WASHINGTON (CNNMoney.com) -- Pressure continues to mount on President Obama to select Elizabeth Warren as the nation's first consumer financial protection regulator.
Warren, 61, has become something of a cause célèbre as the administration's top pick to run the new agency charged with protecting consumers from abusive mortgage and credit card practices.
There's even a Hollywood-produced Elizabeth Warren rap video circulating online called "Got a New Sheriff," featuring a rapping cowboy singing the Harvard professor's praises.
Last week, 43 House Democrats sent a letter to President Obama, asking him to nominate Warren and requesting a meeting at the White House to discuss Warren's appointment.
"You have an opportunity to appoint to head this body a true visionary -- not the usual Washington careerist. You have an opportunity to appoint to this body the single best-qualified choice," said the letter, signed by Rep. Barney Frank, D-Mass., and Rep. Carolyn Maloney, D-N.Y., among others.
Last week, Warren sat down with the head of a large and influential banking lobbying group, the Financial Services Roundtable. The group declined to comment on the meeting.
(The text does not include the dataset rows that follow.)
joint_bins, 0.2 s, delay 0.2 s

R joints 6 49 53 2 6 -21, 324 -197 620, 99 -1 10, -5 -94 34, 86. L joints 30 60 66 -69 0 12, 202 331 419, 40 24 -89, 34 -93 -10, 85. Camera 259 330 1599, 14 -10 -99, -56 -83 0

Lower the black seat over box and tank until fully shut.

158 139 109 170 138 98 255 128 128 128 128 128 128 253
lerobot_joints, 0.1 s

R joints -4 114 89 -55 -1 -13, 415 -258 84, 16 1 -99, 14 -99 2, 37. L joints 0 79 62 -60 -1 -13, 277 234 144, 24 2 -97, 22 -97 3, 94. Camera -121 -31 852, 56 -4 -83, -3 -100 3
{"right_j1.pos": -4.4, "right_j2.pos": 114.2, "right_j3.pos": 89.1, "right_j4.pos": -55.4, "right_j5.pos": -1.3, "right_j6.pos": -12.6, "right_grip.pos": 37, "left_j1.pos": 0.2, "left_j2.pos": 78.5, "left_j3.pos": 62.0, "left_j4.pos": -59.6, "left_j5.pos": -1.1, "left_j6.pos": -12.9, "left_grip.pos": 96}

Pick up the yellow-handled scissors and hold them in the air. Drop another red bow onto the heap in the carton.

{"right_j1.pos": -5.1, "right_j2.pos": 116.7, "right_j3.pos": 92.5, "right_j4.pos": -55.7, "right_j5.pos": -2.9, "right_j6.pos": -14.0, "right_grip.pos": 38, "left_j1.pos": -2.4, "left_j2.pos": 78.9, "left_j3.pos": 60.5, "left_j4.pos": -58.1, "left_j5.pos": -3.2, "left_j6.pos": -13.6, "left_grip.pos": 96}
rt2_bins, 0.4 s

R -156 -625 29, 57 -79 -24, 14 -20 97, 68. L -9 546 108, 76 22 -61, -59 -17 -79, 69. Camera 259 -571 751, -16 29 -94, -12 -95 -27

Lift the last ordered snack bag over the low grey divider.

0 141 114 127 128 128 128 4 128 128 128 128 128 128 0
Warren, who has repeatedly declined interview requests on this topic, has also been meeting with various key administration players, including a meeting with senior White House advisers on Aug. 12th.
The public groundswell for Warren puts the White House in a tough spot. It's not clear when President Obama will make his decision, but an announcement is isn't expected this week.
"The administration is hesitating because they're faced with the traditional problem that Obama has faced," said Julian Zelizer, a professor of history and public affairs at Princeton University.
If the White House passes Warren over, Zelizer says, they disappoint liberals whose support has been key throughout the administration. If Warren gets the nod, the White House must deal with "political difficulties on Capitol Hill where centrists have quite a lot of power and Republicans are becoming quite obstinate," Zelizer said.
Warren teaches contract and bankruptcy law as a Harvard University professor and she's also written a number of personal finance books. More publicly, she chairs a congressional oversight panel that has garnered attention for its critical reviews of government spending to bail out Wall Street banks under the Troubled Asset Relief Program.
Treasury is in the planning stages of creating the consumer financial protection bureau, which will be housed inside the Federal Reserve, thanks to the new law cracking down on Wall Street banks.
Warren is not the only candidate under consideration to run the bureau. But she is the most polarizing. Senate banking chief, Seen. Chris Dodd, D-Conan., has warned her nomination would cause a protracted and lengthy battle in the Senate, adding he isn't sure she could secure a Senate confirmation.
Banking groups and conservatives paint her as too liberal for a regulator job. They say an aggressive regulator would undermine bank safety by crafting rules that force banks to make risky loans. They've also accused her of lacking the chops to be a regulator.
Supporters say the consumer regulator job was written for her. Warren came up with the idea for the consumer financial protection agency and has spent her career championing consumers duped by "tricks and traps" of the financial industry, she often says.
Other candidates rumored to be in contention for the job are Michael Barr, Assistant Treasury Secretary for Financial Institutions, as well as Deputy Assistant Attorney General Gene Kimmelman.